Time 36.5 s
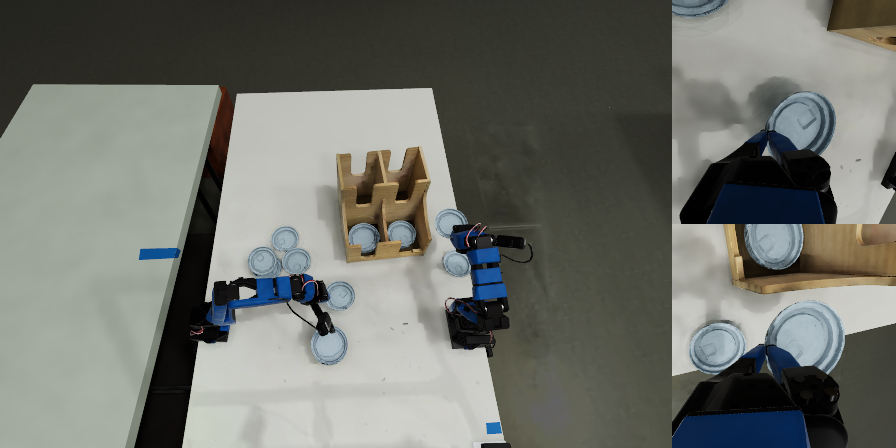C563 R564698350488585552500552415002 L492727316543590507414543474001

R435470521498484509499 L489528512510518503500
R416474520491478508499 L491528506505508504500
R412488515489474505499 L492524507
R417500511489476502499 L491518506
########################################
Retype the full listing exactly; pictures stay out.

Time 36.5 s
C563 R564698350488585552500552415002 L492727316543590507414543474001

R435470521498484509499 L489528512510518503500
R416474520491478508499 L491528506505508504500
R412488515489474505499 L492524507
R417500511489476502499 L491518506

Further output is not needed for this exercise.